As part of efforts making climate adaptation a driver of sustainable economic growth, the Climate Adaptation Business Alliance (CABA) was officially launched on Sunday in Nairobi, Kenya.
CABA, an African initiative has been expanded with Fiji, Rwanda, and Pakistan joining as founding members.
The launch event—hosted by Deutsche Gesellschaft für Internationale Zusammenarbeit (GIZ) under the PrivABoo initiative of the NDC Assist II project—brought together climate innovators, investors, policymakers and entrepreneurs.
A climate resilience leader with deep experience in Nigeria and the Lake Chad Basin, Suleiman Dikwa, has been appointed as CABA’s Executive Director.
Dikwa in a statement issued Sunday said CABA builds on the success of green sahara farms in climate-stressed regions of Nigeria and the Lake Chad Basin, promoting proven interventions like flood-resilient infrastructure, drought-tolerant agriculture, and nature-based community solutions
He noted: “This is not the era of incremental change—we are leading the Grand Transition,” he declared.
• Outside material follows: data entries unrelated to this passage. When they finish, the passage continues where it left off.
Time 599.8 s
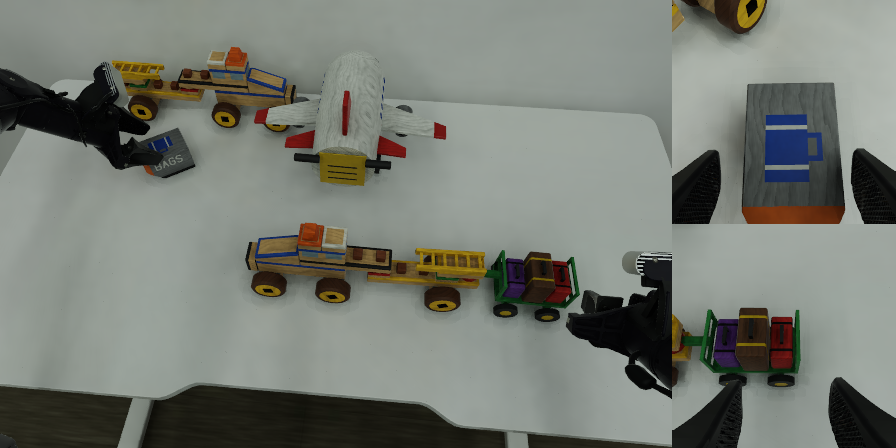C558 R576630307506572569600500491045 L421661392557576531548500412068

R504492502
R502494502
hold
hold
Africa is not waiting to be rescued; we are actively shaping the economy the Earth needs—resilient, regenerative, and just.”
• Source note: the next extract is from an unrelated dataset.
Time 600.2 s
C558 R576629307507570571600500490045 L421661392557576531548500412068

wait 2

Dikwa explained that three strategic pillars guiding CABA’s mission include: Certification, — establishing a globally recognised framework to certify credible climate adaptation enterprises, ensuring transparency, accountability, and protection against greenwashing.
He added: “Policy Reform, advocating for policy frameworks that value natural capital, incentivize regenerative practices, and embed resilience into national development strategies.
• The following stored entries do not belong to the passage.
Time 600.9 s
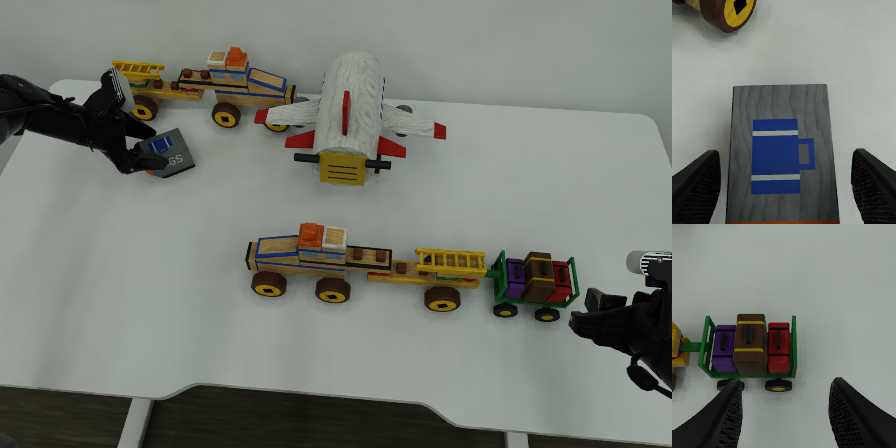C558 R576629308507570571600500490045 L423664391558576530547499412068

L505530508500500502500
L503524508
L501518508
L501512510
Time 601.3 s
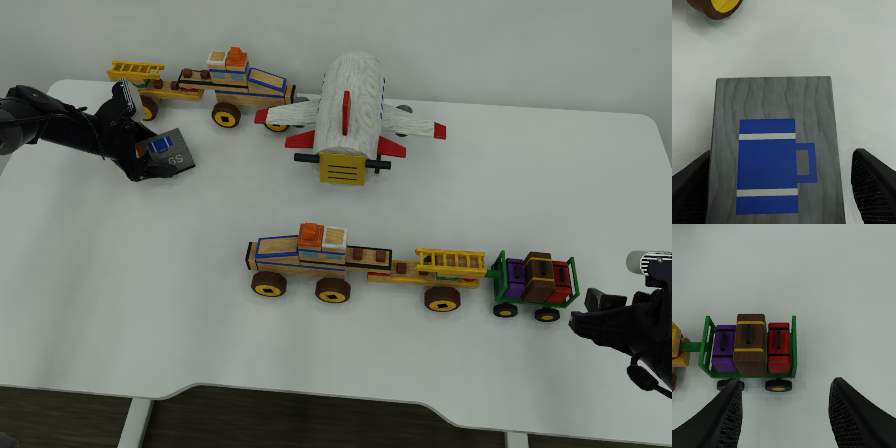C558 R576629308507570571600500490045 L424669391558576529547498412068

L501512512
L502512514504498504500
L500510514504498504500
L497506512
“Investment mobilisation, launching a climate adaptation deal flow platform to connect innovative SMEs and community-based projects with impact-driven capital for scalable solutions.”
Dikwa added that these models illustrate how adaptation efforts could spur both economic growth and social equity.
The alliance also introduced Denis Mijibi as its Executive Secretary, tasked with leading international collaboration, resource mobilisation, and strategic partnerships.
To drive momentum, CABA would establish sectoral working groups, implement a 100-day action plan, and outline a roadmap for onboarding new countries and partners through 2026.
This global expansion reflects a growing consensus: climate adaptation is not just a necessity—it is a major economic opportunity.
With bold leadership, innovative financing, and transnational cooperation, CABA seeks to become a global catalyst for transformative action benefiting vulnerable communities and the planet alike.